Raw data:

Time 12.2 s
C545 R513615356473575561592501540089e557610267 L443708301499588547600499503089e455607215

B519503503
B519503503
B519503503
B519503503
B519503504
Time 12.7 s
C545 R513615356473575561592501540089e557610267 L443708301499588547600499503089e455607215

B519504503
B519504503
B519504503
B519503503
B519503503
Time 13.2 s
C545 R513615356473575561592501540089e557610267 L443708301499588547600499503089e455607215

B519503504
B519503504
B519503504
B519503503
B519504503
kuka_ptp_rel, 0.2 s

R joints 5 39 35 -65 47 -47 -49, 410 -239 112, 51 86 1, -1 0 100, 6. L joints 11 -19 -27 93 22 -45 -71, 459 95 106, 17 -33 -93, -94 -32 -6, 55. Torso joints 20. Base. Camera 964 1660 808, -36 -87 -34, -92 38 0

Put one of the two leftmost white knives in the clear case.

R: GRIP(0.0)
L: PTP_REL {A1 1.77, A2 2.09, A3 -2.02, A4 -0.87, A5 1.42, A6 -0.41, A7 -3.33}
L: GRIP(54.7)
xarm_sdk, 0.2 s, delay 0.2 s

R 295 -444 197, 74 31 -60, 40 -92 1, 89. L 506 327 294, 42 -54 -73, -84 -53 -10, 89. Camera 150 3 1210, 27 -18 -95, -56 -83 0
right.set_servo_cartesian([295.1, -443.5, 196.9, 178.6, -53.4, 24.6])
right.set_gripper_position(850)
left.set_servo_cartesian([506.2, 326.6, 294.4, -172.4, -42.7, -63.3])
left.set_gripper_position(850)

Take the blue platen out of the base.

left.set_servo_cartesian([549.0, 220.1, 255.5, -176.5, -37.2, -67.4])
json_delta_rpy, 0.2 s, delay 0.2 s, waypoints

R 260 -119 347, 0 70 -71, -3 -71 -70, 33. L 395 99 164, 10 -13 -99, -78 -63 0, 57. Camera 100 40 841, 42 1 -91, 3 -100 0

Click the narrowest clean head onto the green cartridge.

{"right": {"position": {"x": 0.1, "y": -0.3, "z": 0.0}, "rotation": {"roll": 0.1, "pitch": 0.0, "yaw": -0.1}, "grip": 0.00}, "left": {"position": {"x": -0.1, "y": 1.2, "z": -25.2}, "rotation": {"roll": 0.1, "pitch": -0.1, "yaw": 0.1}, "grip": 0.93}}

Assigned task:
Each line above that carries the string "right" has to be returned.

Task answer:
right.set_servo_cartesian([295.1, -443.5, 196.9, 178.6, -53.4, 24.6])
right.set_gripper_position(850)
{"right": {"position": {"x": 0.1, "y": -0.3, "z": 0.0}, "rotation": {"roll": 0.1, "pitch": 0.0, "yaw": -0.1}, "grip": 0.00}, "left": {"position": {"x": -0.1, "y": 1.2, "z": -25.2}, "rotation": {"roll": 0.1, "pitch": -0.1, "yaw": 0.1}, "grip": 0.93}}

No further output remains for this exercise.